Sunday, 8 June 2008

Avro




Back from Manchester now, Among other things I've been nosing around museums and looking at a bit of the city's aviation heritage. Here are three products of the A V Roe (Avro) company over the years.

The flimsy Heath Robinson device in the first picture is a replica of the 1909 Avro triplane - according to the exhibit label, the first British designed and made aircraft to fly (although not very well, according to a contemporary report).
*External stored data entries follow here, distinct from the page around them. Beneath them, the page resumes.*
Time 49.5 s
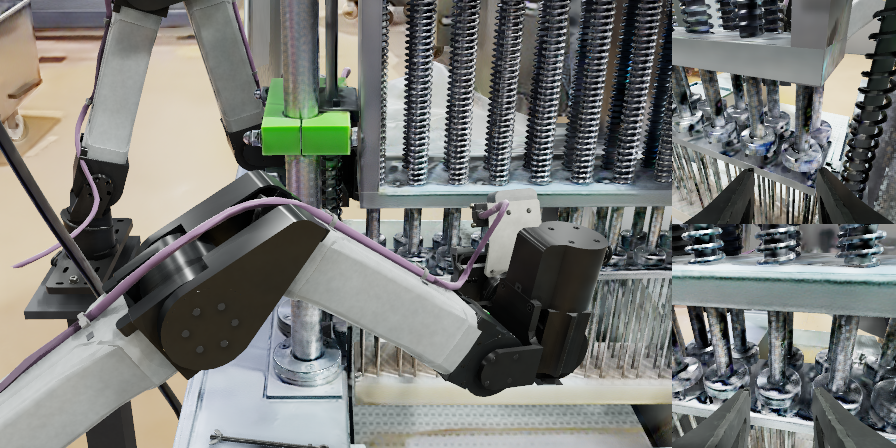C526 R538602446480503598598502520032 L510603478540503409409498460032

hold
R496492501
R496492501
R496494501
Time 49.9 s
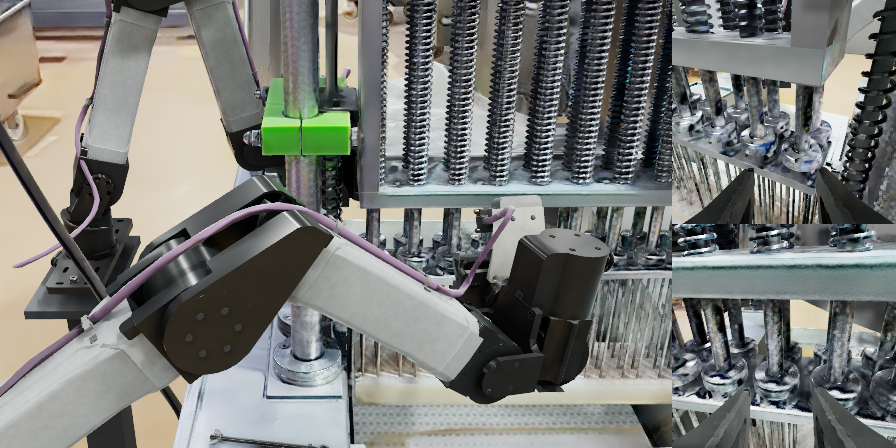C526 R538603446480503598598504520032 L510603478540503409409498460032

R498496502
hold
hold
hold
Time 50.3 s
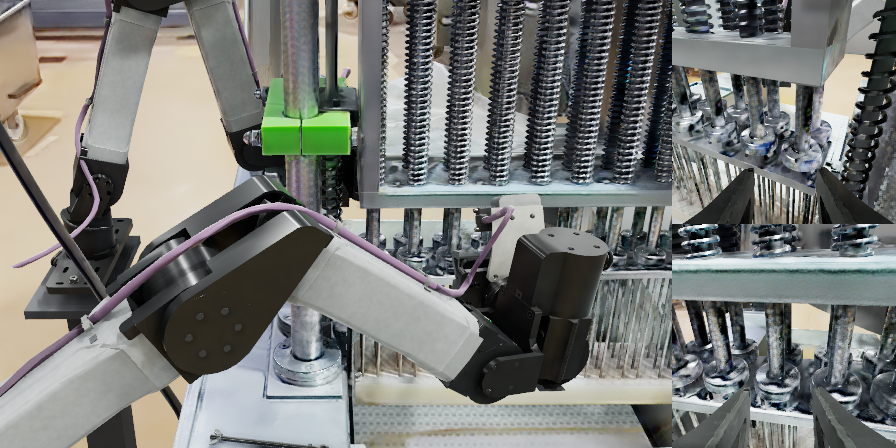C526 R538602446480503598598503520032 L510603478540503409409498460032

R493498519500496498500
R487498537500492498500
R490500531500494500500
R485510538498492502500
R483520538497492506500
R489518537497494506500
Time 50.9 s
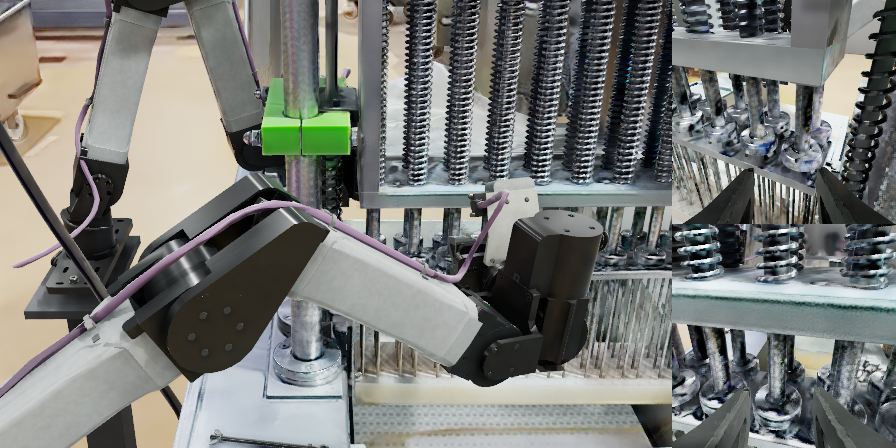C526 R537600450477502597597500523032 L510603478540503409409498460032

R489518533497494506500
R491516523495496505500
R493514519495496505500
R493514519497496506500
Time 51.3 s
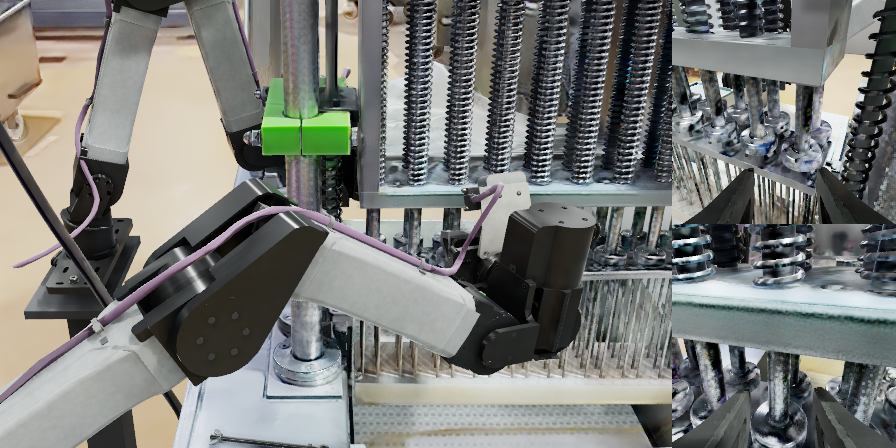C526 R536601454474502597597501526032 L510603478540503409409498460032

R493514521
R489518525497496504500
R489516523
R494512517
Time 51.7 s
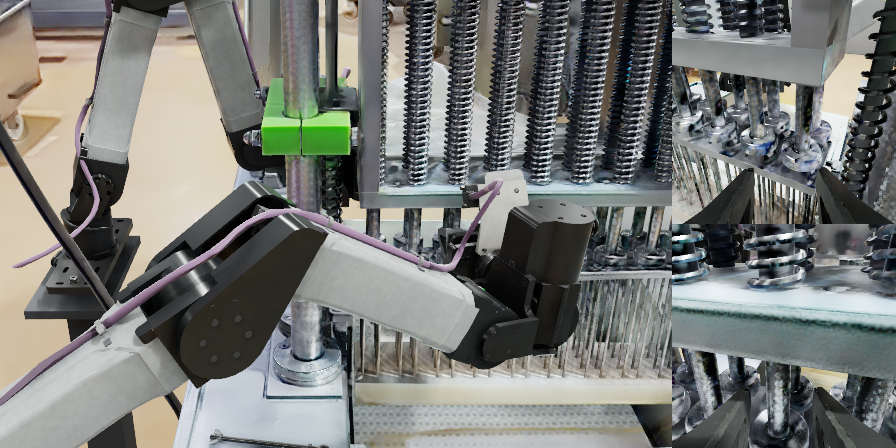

The biplane in the foreground of the second picture is an Avro 504. The type first flew in 1913 and had a brief combat career in the first world war (including bombing the Zeppelin works on the shores of Lake Constance). Soon withdrawn from combat, due to the rapid development of fighting aircraft, it served as a trainer with the RFC and RAF until 1933. Over 8,000 were produced and some of these found their way into civil use for such things as training, banner towing and pleasure flights - my grandfather was taken up for a joy ride in one of these in the 1930's.

The final picture is of the Avro 707, an experimental jet which first flew in 1949, as a testbed for the delta wing design to be used in the Avro Vulcan bomber. A tremendous looking little plane, looks like something out of The Eagle comic.

Avro ceased to be an independent company in 1963, the year I was born, one stage in the consolidation of British aircraft manufacturers.